SCHEDULER_README [plain text]

PPoossttffiixx QQuueeuuee SScchheedduulleerr

-------------------------------------------------------------------------------

WWhhaatt tthhiiss ffiillee iiss aabboouutt

This is the beginning of documentation for the clever queue manager scheduling
algorithm by Patrik Rak. For a long time, this code was made available under
the name "nqmgr(8)" (new queue manager), as an optional module. As of Postfix
2.1 this is the default queue manager, which is always called "qmgr(8)". The
old queue manager will for some time will be available under the name of "oqmgr
(8)".

WWhhyy tthhee oolldd PPoossttffiixx qquueeuuee mmaannaaggeerr wwaass rreeppllaacceedd

The old Postfix scheduler had several limitations due to unfortunate choices in
its design.

 1. Round-robin selection by destination for mail that is delivered via the
    same message delivery transport. The round-robin strategy was chosen with
    the intention to prevent a single (destination) site from using up too many
    mail delivery resources. However, that strategy penalized inbound mail on
    bi-directional gateways. The poor suffering inbound destination would be
    selected only 1/number-of-destinations of the time, even when it had more
    mail than other destinations, and thus mail could be delayed.

    Victor Duchovni found a workaround: use different message delivery
    transports, and thus avoid the starvation problem. The Patrik Rak scheduler
    solves this problem by using FIFO selection.

 2. A second limitation of the old Postfix scheduler was that delivery of bulk
    mail would block all other deliveries, causing large delays. Patrik Rak's
    scheduler allows mail with fewer recipients to slip past bulk mail in an
    elegant manner.

HHooww tthhee qquueeuuee mmaannaaggeerr sscchheedduulleerr wwoorrkkss

The following text is from Patrik Rak and should be read together with the
postconf(5) manual that describes each configuration parameter in detail.

From user's point of view, oqmgr(8) and qmgr(8) are both the same, except for
how next message is chosen when delivery agent becomes available.

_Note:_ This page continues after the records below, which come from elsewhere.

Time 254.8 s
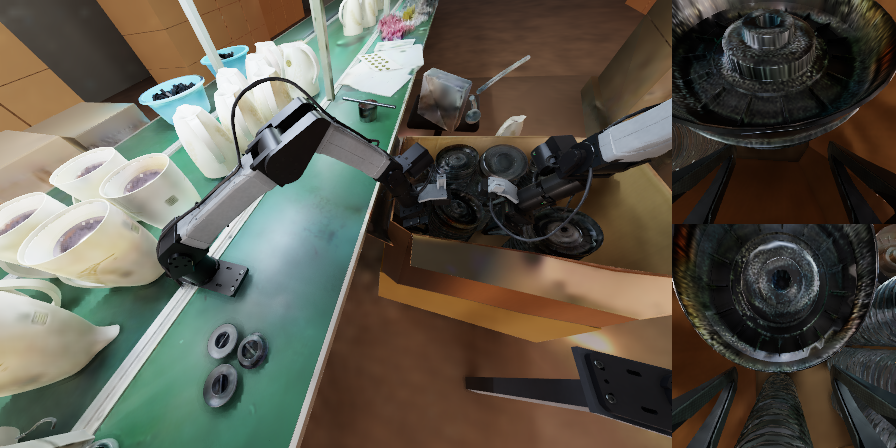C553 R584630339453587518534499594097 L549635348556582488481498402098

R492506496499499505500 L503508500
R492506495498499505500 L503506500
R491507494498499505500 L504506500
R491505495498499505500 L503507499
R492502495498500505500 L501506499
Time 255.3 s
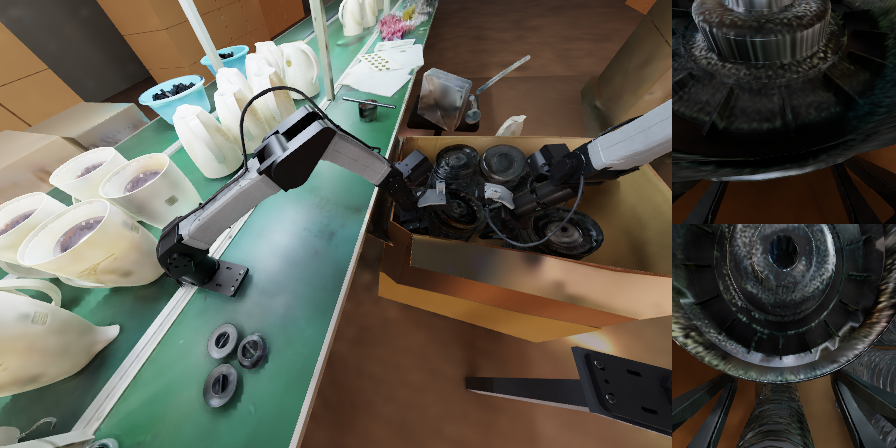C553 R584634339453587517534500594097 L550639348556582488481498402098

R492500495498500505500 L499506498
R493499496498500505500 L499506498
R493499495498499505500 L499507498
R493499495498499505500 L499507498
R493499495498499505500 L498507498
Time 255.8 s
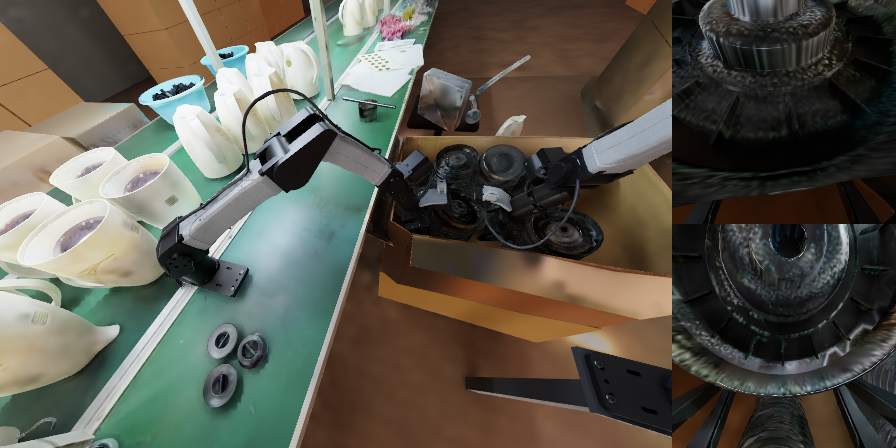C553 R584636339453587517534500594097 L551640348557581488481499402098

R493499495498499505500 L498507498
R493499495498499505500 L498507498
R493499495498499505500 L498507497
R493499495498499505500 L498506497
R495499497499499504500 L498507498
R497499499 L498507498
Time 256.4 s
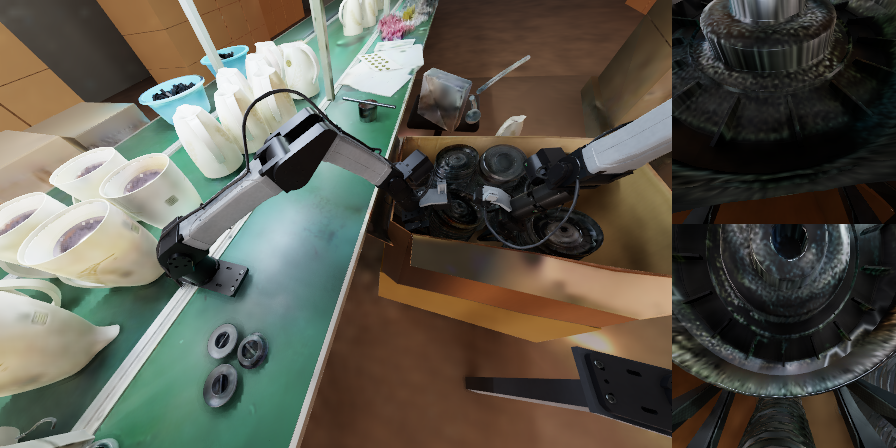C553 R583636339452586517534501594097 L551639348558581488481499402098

You already
know that oqmgr(8) uses round-robin by destination while qmgr(8) uses simple
FIFO, except for some preemptive magic. The postconf(5) manual documents all
the knobs the user can use to control this preemptive magic - there is nothing
else to the preemption than the quite simple conditions described below.

As for programmer-level documentation, this will have to be extracted from all
those emails we have exchanged with Wietse [rats! I hoped that Patrik would do
the work for me -- Wietse] But I think there are no missing bits which we have
not mentioned in our conversations.

However, even from programmer's point of view, there is nothing more to add to
the message scheduling idea itself. There are few things which make it look
more complicated than it is, but the algorithm is the same as the user
perceives it. The summary of the differences of the programmer's view from the
user's view are:

 1. Simplification of terms for users: The user knows about messages and
    recipients. The program itself works with jobs (one message is split among
    several jobs, one per each transport needed to deliver the message) and
    queue entries (each entry may group several recipients for same
    destination). Then there is the peer structure introduced by qmgr(8) which
    is simply per-job analog of the queue structure.

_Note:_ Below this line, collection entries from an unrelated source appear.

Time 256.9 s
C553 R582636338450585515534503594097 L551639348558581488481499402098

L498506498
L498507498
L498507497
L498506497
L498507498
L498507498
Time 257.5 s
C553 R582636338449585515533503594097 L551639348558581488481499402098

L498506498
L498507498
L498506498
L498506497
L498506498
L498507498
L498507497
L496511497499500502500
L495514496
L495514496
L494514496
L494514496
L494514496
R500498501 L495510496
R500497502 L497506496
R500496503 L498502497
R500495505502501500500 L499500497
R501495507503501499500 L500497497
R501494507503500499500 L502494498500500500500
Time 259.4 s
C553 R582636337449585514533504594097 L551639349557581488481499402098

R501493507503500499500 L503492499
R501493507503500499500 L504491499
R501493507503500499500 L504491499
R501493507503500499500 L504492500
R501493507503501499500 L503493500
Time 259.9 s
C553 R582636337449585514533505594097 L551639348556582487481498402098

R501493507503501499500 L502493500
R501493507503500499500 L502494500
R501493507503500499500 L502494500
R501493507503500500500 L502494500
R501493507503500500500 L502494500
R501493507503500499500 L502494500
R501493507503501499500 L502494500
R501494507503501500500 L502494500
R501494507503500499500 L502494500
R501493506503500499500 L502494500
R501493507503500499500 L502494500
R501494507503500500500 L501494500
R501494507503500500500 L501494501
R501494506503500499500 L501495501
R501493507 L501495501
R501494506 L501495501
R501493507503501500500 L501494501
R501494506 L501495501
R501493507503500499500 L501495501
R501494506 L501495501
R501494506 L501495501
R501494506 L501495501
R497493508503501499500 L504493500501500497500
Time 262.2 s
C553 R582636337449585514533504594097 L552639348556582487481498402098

 2. Dealing with concurrency limits: The actual implementation is complicated
    by the fact that the messages (resp. jobs) may not be delivered in the
    exactly scheduled order because of the concurrency limits. It is necessary
    to skip some "blocker" jobs when the concurrency limit is reached and get
    back to them again when the limit permits.

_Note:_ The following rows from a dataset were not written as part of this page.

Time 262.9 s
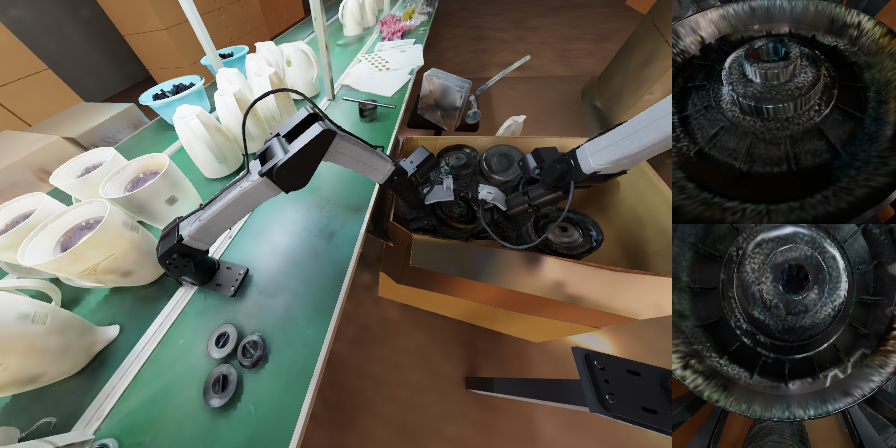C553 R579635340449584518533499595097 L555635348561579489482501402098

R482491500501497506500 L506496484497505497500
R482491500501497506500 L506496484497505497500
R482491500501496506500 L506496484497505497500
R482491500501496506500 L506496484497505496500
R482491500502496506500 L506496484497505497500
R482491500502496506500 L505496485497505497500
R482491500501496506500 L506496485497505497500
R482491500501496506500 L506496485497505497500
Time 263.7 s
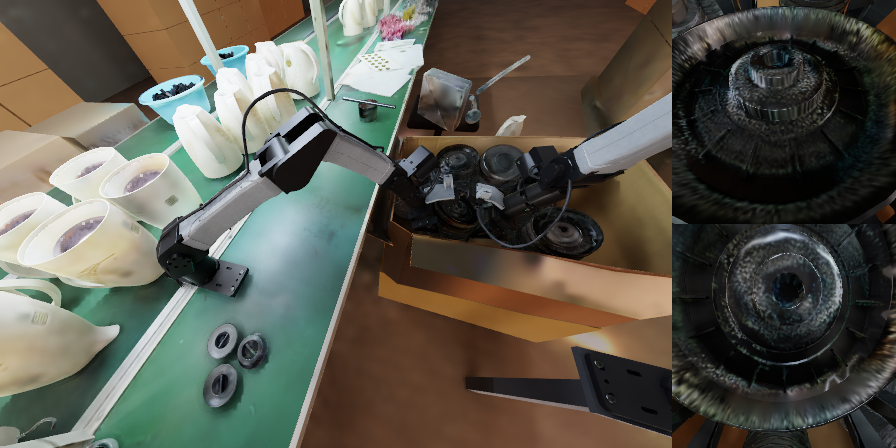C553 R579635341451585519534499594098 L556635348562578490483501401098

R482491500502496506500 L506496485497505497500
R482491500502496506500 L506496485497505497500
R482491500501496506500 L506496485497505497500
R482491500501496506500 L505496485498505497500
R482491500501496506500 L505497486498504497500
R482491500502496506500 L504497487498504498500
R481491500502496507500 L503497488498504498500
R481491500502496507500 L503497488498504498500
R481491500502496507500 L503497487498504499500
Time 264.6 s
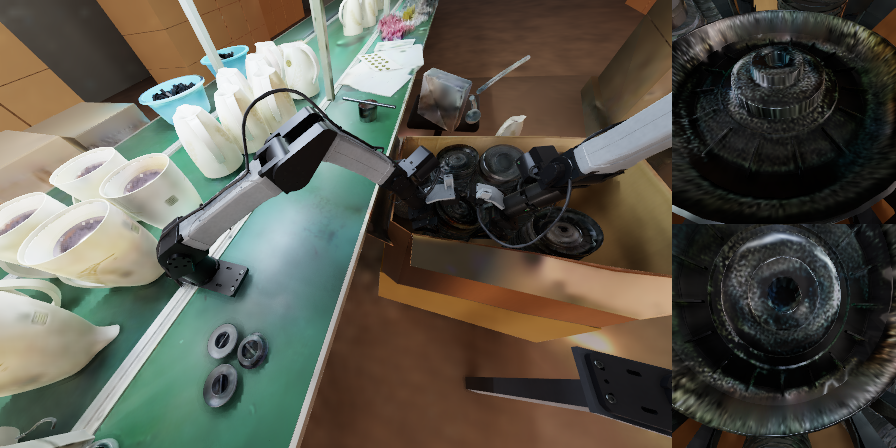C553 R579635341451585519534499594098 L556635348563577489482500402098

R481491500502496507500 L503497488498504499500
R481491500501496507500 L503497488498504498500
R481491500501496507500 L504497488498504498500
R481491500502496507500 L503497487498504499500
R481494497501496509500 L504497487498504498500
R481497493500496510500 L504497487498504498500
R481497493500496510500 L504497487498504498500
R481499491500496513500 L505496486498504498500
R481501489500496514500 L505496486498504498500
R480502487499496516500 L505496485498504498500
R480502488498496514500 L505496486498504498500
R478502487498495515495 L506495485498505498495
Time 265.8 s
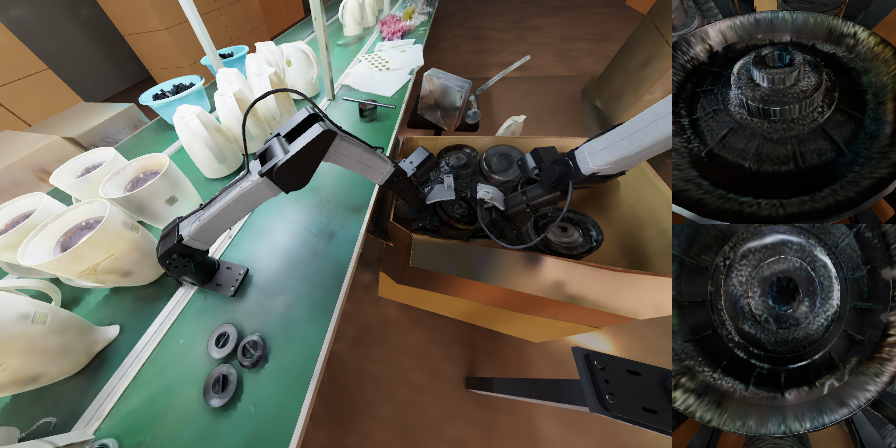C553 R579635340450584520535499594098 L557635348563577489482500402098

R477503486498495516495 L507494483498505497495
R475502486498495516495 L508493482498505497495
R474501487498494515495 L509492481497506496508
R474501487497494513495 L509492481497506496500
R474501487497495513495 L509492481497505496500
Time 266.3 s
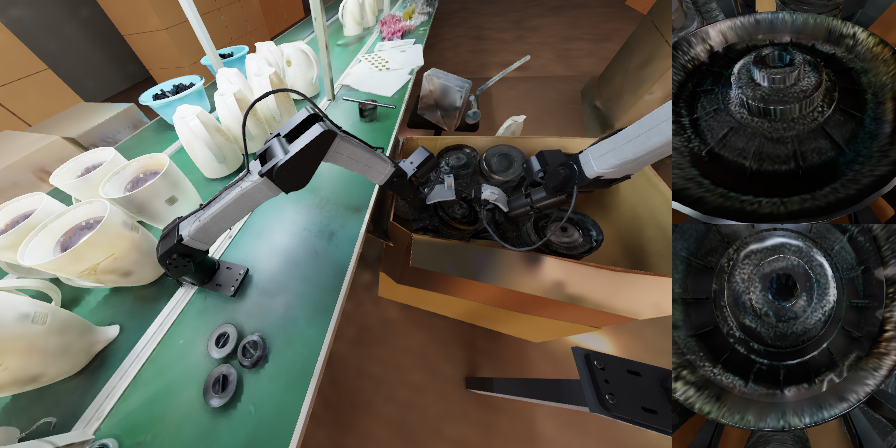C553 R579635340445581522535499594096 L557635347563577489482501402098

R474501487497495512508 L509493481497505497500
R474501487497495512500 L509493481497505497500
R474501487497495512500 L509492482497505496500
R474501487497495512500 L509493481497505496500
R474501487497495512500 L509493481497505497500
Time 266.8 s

 3. Dealing with resource limits: The actual implementation is complicated by
    the fact that not all recipients may be read in-core. Therefore each
    message has some recipients in-core and some may remain on-file. This means
    that a) the preemptive algorithm needs to work with recipient count
    estimates instead of exact counts, b) there is extra code which needs to
    manipulate the per-transport pool of recipients which may be read in-core
    at the same time, and c) there is extra code which needs to be able to read
    recipients into core in batches and which is triggered at appropriate
    moments.

 4. Doing things efficiently: All important things I am aware of are done in
    the minimum time possible (either directly or at least when amortized
    complexity is used), but to choose which job is the best candidate for
    preempting the current job requires linear search of up to all transport
    jobs (the worst theoretical case - the reality is much better). As this is
    done every time the next queue entry to be delivered is about to be chosen,
    it seemed reasonable to add cache which minimizes the overhead. Maintenance
    of this candidate cache slightly obfuscates things.

The points 2 and 3 are those which made the implementation (look) complicated
and were the real coding work, but I believe that to understand the scheduling
algorithm itself (which was the real thinking work) is fairly easy.